ARIMA <- arima(data, order = c(1, 0, 1), list(order = c(12,0, 12), period = 1)) #Just a fake ARIMA in this case...
plot(forecast(ARIMA, h=24)) #but my question is how to get a forecast plot according to the none log AirPassenger data
So the image is logged. I want to have the same ARIMA modell but witht the none loged data.
It is not necessary to use the hack proposed by #ndoogan. forecast.Arima has built-in facilities for undoing transformations. The following code will do what is required:
fc <- forecast(ARIMA, h=24, lambda=0)
Better still, build the transformation into the model itself:
ARIMA <- Arima(data, order=c(1,0,1), list(order=c(1,0,1),period=12)), lambda=0)
fc <- forecast(ARIMA, h=24)
Note that you need to use the Arima function from the forecast package to do this, not the arima function from the stats package.
#Hemmo is correct that this back-transformation will not give the mean of the forecast distribution, and so is not the optimal MSE forecast.
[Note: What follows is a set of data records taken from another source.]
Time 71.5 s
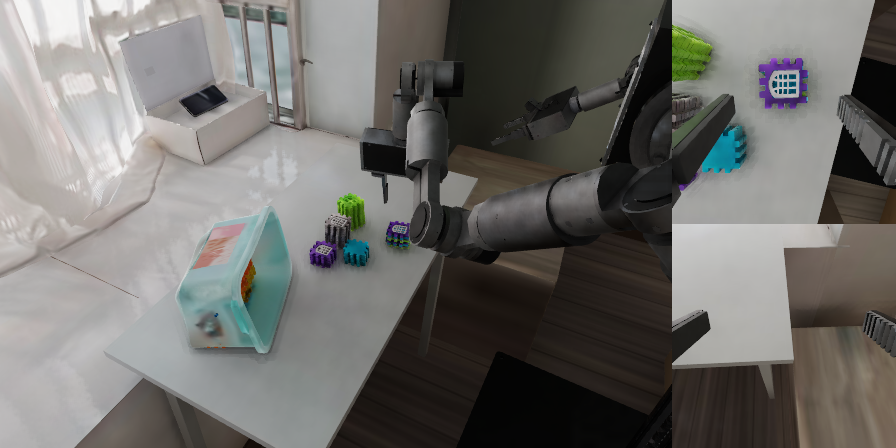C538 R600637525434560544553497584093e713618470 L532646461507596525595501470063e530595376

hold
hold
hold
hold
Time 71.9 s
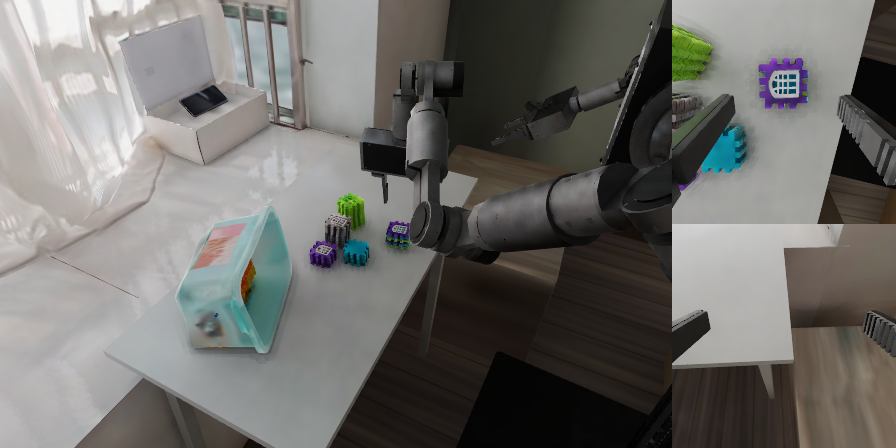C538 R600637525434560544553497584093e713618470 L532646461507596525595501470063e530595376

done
However, it will give the median of the forecast distribution, and so will give the optimal MAE forecast.
Finally, the fake model used by #Swiss12000 makes little sense as the seasonal part has frequency 1, and so is confounded with the non-seasonal part. I think you probably meant the model I've used in the code above.
The problem with #ndoogan's answer is that logarithm is not a linear transformation. Which means that E[exp(y)] != exp(E[y]). Jensen's inequality gives actually that E[exp(y)] >= exp(E[y]). Here's a simple demonstration:
set.seed(1)
x<-rnorm(1000)
mean(exp(x))
[1] 1.685356
exp(mean(x))
[1] 0.9884194
Here's a case concerning the prediction:
# Simulate AR(1) process
set.seed(1)
y<-10+arima.sim(model=list(ar=0.9),n=100)
# Fit on logarithmic scale
fit<-arima(log(y),c(1,0,0))
#Simulate one step ahead
set.seed(123)
y_101_log <- fit$coef[2]*(1-fit$coef[1]) +
fit$coef[1]*log(y[100]) + rnorm(n=1000,sd=sqrt(fit$sigma2))
y_101<-exp(y_101_log) #transform to natural scale
exp(mean(y_101_log)) # This is exp(E(log(y_101)))
[1] 5.86717 # Same as exp(predict(fit,n.ahead=1)$pred)
# differs bit because simulation
mean(y_101) # This is E(exp(log(y_101)))=E(y_101)
[1] 5.904633
# 95% Prediction intervals:
#Naive way:
pred<-predict(fit,n.ahead=1)
c(exp(pred$pred-1.96*pred$se),exp(pred$pred+1.96*pred$se))
pred$pred pred$pred
4.762880 7.268523
# Correct ones:
quantile(y_101,probs=c(0.025,0.975))
2.5% 97.5%
4.772363 7.329826
This also provides a solution to your problem in general sense:
Fit your model
Simulate multiple samples from that model (for example one step ahead predictions as above)
For each simulated sample, make the inverse transformation to get the values in original scale
From these simulated samples you can compute the expected value as a ordinary mean, or if you need confidence intervals, compute empirical quantiles.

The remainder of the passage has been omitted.